À l’inverse, à l’égard de l’Ukraine, le président américain souhaitait décourager la poursuite de la guerre en la rendant onéreuse, humainement, politiquement et économiquement. Toutes les brimades, les humiliations, les traités inégaux sur les terres rares, etc. imposés à l’Ukraine avaient comme but de signaler la fin du « chèque en blanc américain » à l’effort de guerre ukrainien. Comme si le pays était victime d’un aléa moral qui le conduirait à une « guerre à outrance » car il ne supporterait pas le coût réel de la guerre, grâce aux subventions américaines.
Ce modèle transactionnel du processus de paix est fondé sur la modification du calcul coût/bénéfice pour les ennemis. Si le gain espéré à la guerre est inférieur au gain promis par la paix, alors les ennemis peuvent devenir des partenaires de deal et conclure la paix. Dans cette vision, la paix n’est ni en haut de la cage d’ascenseur ni une des issues provisoires d’un rond-point ; elle est le résultat d’un calcul économique. D’où la nécessité d’exclure les diplomates de métier du processus : ils sont régulièrement accusés par la Maison Blanche de bureaucratiser les relations internationales en général et le processus de paix en Ukraine en particulier. D’où la nécessité également de suspendre les hostilités rapidement afin de stabiliser le calcul de chacun des ennemis. En effet, si la Russie continuait à gagner du terrain durant les discussions, le calcul coût/bénéfice de la paix changerait pour Moscou.
On le voit : le « deal » ukrainien pour Trump est moins qu’un contrat, c’est un pur troc, avec tout ce que cela comporte de précarité. Le « contrat » de paix inspiré par les philosophes des Lumières dépasse le différend en l’exprimant de façon juridique. Le « troc », lui organise une transaction qui reflète le rapport de force militaire. Il peut donc être remis en question lorsque le rapport de force est structurellement modifié.

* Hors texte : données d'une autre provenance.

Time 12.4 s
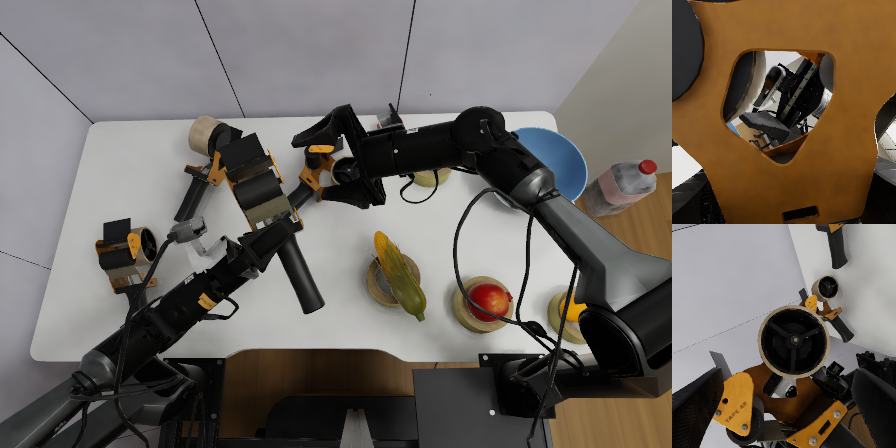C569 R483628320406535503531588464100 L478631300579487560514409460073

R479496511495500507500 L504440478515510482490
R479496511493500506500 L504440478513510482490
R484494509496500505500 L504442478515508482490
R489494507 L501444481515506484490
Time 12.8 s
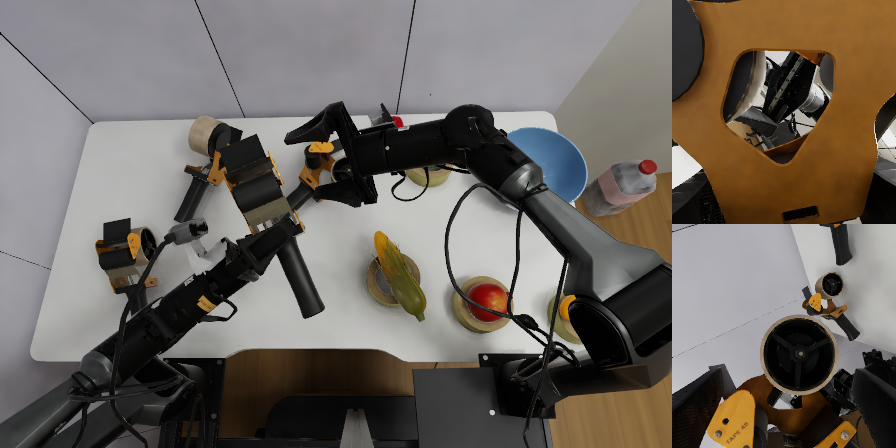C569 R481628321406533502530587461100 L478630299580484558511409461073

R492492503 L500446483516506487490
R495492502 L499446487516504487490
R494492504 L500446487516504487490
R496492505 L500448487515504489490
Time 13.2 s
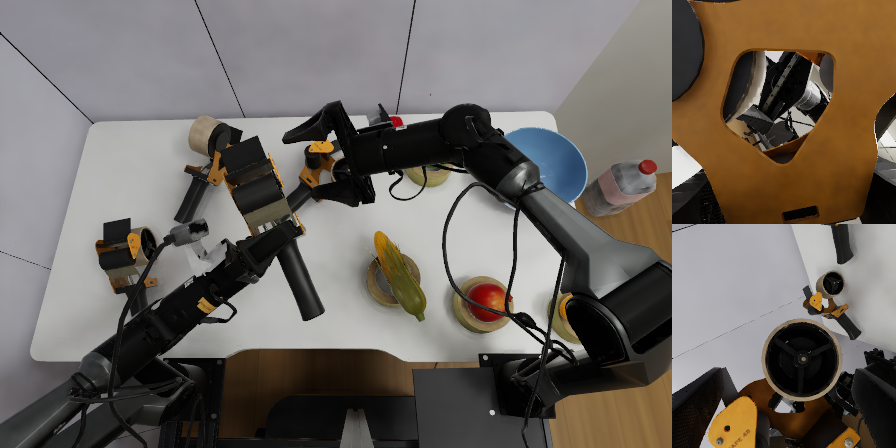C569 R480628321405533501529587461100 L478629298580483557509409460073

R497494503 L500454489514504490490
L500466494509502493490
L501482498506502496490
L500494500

Les limites de cette vision sont en train de se manifester à leur avocat lui-même : Donald Trump revient à une vision « western » du processus de paix en appelant à des discussions directes entre les chefs des deux États. En somme, au vu de l’impossibilité de conclure un « deal », il semble se diriger vers un « duel » où les patrons des camps en présence soldent leur différend. Les pourparlers de paix ne sont, dans cette optique, qu’une affaire de préparation des deux champions : la rencontre entre les « hommes forts », intense et rapide, permettrait de solder la situation pour l’ensemble du continent. La paix ne prendrait pas plus l’ascenseur européen qu’elle ne naviguerait dans le rond-point russe ; elle surviendrait, comme une étincelle, du frottement direct entre les « grands hommes ».
Des GPS différents
Un Européen averti en vaut deux : dans les rapports de force durables avec la Russie et les États-Unis, il ne faut pas compter sur une grammaire commune des relations internationales. Un ascenseur ne peut qu’aller vers le haut. Un rond-point conduit à de multiples destinations.
Quant au duel suivi d’un deal, il a la fragilité des rapports de force transitoirement stabilisés par la volonté des hommes forts. Ce qui manque aujourd’hui aux parties en présence, c’est un chemin de négociation commun ; or leurs GPS respectifs ne sont pas réglés sur les mêmes algorithmes.